No matter how technically or administratively perfect a proposed change may seem, people will make it or break it. Individual and group behaviour following an organisational change can take many forms, as outlined on the continuum below:
Resistance to change can be regarded as an emotional/behavioural response to real or imagined threats to an established work routine. Sources of resistance can be categorised by individual and organisational resistance; however, these sources often overlap in change situations.
Individual sources of resistance to change reside in basic human characteristics such as perceptions, personalities and needs. Let us consider a number of reasons why individuals may resist change:
Habit: Humans are creatures of habit. Individuals develop certain habits over time in order to make their lives and environment as convenient and orderly as possible. Change will force people to drop certain habits and this may seem threatening to them.
Security: People often resist change, because they have a perception that they will lose something of value to them; their sense of safety and security is threatened. A drop in salary as a result of the introduction of a new performance management scheme can be a major concern for some people.
Fear: Change introduces uncertainty and a degree of fear. People fear failure if a change may require them to acquire new skills; move to a different department; getting accustomed to a new leader, system, process, and so on. The ambiguity and uncertainty of certain change situations result in resistance.
Misunderstanding or a lack of trust: People resist change when they do not understand its implications, which may occur because of misunderstanding or a lack of trust. Individuals are also sometimes guilty of selective information processing, meaning that their own perceptions lead to a lack of trust in any change proposed by management.
Low tolerance: Some people have a low tolerance for any change and may resist a change even when they think it is a good one. A person may resist the opportunity to be transferred to a better paying position in another city, simply because they believe the risk is too high. The risk in this case is the possibility that he will not be able to make new friends; get along with new colleagues; or fit in with his new environment.
Peer pressure: Peers often apply pressure to resist change. Although a person may not directly be affected by change, it may still be resisted to protect the interests of friends and co-workers.

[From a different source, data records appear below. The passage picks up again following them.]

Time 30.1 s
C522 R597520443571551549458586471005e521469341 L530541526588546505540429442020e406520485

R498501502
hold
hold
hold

Personality conflicts: Personality clashes between an individual and change agents can breed resistance. It can sometimes be regarded as pure stubbornness or spitefulness.
Non-reinforcing reward systems: If an individual can’t foresee any positive rewards for changing, resistance sometimes comes natural. An employee is unlikely to support a change effort that is perceived as requiring longer hours with more pressure without additional reward.

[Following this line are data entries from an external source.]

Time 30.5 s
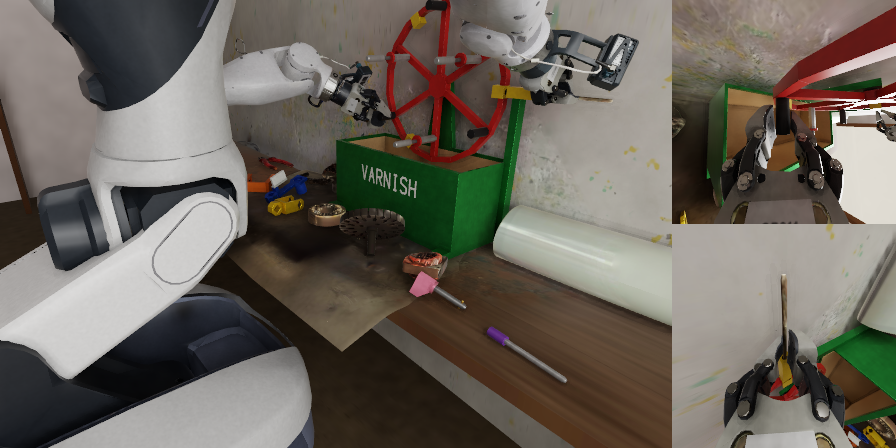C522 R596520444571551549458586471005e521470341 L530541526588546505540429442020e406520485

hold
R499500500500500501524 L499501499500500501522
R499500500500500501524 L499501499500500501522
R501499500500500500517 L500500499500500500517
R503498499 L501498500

Surprises: People do not react favourably to surprises. If the change is sudden, unexpected or extreme, resistance may almost be a reflex reaction.

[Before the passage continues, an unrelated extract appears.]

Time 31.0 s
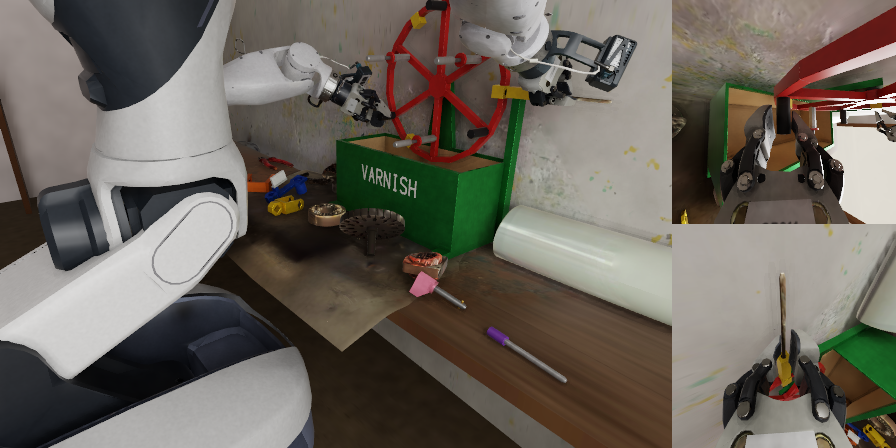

In general, most organisations are very conservative in nature and are designed to restrict innovation. Organisations are designed and structured in such a way as to ensure stability and consistency, and as a result, some built-in defences against change are characteristic. Major sources of organisational resistance as identified by Robbins include:
Structural inertia: Organisations are structured to ensure stability and various rules, regulations, policies and procedures exist to create a strategic fit. Selection processes conform to the organisational fit. Newly recruited employees are then shaped and directed to act and behave in a certain way. Training and other socialisation techniques reinforce specific role requirements and skills. When the organisation is confronted with change, this structural inertia acts as a counterbalance to sustain stability.
Limited focus of change: Organisations consist of various sub-systems. When a change occurs in one, it will affect the others. A change in technological processes, without a modification to the organisational structure to match, may result in the technology not being accepted. Limited changes in sub-systems tend to get nullified by the larger system.
Group inertia: Group norms typically dictate individual behaviours and actions. Should management suggest certain changes in the job of an individual, he/she may be willing to accept these changes, but if union norms dictate resisting any unilateral decisions by management, he/she is likely to resist.
Threat to expertise: The expertise of specialised groups in an organisation may be threatened by changes in organisational patterns. Salespeople may feel threatened should management decide to invest heavily in Internet advertising and shopping facilities, and strongly resist such a decision.
Threat to established power relationships: Any redistribution of decision-making authority can threaten long-established power relationships within the organisation. The introduction of participative decision-making or self-managed work teams is the kind of change that is often seen as threatening by supervisors and middle managers.
Threat to established resource allocation: Groups in an organisation controlling sizable resources often see change as a threat. A change may mean a reduction in their budgets or a cut in their staff size. In other words, those that benefit most from the current allocation of resources often feel threatened by changes that may affect future allocations.
Inter-organisational agreements: Inter-organisational agreements can create obligations that limit future options. Labour contracts are good examples. Other contracts and agreements can also create obligations for management. Change agents may find their plans delayed due to arrangements with competitors, commitments to suppliers and promises to contractors. Breaching these contracts and agreements may have serious financial implications.